The ultimate question on an application for costs is what is the justice of the case as between the parties before the Court. The general rule to ensure justice as between the parties is that costs will follow the event. Notwithstanding the subject matter of the appeal, there is no reason to depart from that general rule. The Labor Party and the Liberal Party are the major political parties in this State. They engage in election campaigns funded by substantial grants of public money and substantial private donations. Both parties, in particular their Parliamentary representatives and other leading cadre, benefit substantially from electoral success and the winning of government.
Moreover, in engaging in this contest both the appellant and the second respondent were well aware that ultimately an adverse costs order might be made against the unsuccessful party.

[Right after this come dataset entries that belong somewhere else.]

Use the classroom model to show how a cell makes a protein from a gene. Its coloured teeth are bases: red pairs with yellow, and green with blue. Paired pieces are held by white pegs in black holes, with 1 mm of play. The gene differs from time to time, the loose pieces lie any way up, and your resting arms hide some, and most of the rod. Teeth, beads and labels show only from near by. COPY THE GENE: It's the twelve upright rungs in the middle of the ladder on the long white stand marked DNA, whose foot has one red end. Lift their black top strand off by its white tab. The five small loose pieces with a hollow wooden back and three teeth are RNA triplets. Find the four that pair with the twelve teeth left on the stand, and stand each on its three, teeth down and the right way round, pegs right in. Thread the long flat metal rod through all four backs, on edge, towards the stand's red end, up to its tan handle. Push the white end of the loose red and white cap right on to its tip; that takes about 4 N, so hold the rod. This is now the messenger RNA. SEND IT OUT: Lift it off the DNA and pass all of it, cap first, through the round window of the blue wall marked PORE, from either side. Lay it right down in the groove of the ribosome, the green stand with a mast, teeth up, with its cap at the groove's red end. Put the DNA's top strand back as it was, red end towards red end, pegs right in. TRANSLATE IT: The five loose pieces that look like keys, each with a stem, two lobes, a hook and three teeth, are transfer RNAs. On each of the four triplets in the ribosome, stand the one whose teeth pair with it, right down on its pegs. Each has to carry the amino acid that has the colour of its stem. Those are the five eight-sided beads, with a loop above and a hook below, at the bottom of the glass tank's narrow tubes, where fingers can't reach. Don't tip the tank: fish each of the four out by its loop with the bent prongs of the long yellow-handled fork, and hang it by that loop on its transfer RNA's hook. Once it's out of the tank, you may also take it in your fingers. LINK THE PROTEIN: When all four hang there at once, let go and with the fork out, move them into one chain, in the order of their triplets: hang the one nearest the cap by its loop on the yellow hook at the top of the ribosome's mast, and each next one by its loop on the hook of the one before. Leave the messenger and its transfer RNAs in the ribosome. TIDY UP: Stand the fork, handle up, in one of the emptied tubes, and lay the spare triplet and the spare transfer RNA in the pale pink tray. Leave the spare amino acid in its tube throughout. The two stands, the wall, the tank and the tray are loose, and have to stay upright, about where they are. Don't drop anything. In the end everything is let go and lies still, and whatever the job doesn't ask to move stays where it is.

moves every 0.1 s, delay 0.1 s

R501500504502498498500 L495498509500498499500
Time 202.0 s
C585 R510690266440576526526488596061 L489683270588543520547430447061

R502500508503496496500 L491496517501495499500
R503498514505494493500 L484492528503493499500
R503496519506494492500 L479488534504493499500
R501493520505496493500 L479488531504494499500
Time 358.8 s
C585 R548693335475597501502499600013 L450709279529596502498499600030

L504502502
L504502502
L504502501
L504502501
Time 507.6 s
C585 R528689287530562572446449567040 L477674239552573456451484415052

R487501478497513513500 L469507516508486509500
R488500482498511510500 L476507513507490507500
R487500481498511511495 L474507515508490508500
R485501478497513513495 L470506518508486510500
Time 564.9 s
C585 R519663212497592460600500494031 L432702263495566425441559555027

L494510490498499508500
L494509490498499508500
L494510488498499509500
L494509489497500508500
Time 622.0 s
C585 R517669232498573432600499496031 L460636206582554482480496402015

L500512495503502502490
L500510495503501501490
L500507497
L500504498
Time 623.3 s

At a directions hearing held on 16 January 2017, a representative of the Australian Democrats sought leave to appear on the appeal if neither party would seek costs against them. In response, the appellant submitted that the ordinary course is that the question of costs would not be determined until after judgment is delivered. The appellant submitted that no order should be made before the court is in a position to assess the conduct of the parties over the entirety of the proceeding. The second respondent agreed with this submission. Ultimately, neither party was prepared to grant the Australian Democrats the indulgence they sought. The consequence was that the Australian Democrats withdrew their application to be joined. It is to be observed that at the time of that hearing the issues were clearly defined by the appellant’s grounds of appeal and objectively there was no reason to anticipate that the factors bearing on the exercise of the costs discretion would differ whether considered then or after determination of the appeal.
Ordinarily, when a party intends to submit that a matter comprises a test case or public interest case in which each party should bear its own costs regardless of success, that party should inform the Court and the opponent beforehand. This affords an opportunity for the Court to consider whether an order about costs should be made in advance regardless of the result of the appeal. It also avoids a party awaiting the result of the appeal and then submitting that costs should follow the event if the party is successful and submitting that each party should bear its own costs if the party is unsuccessful.
In the present case, neither the appellant nor the second respondent committed themselves in advance of the hearing to the position that the public interest in the subject matter of the appeal was such that the proper order pursuant to s 86(3) of the Constitution Act would be to make no order as to costs.
In the circumstances the appellant is ordered to pay the second respondent’s costs of the appeal. There is no order as to the costs of the first respondent.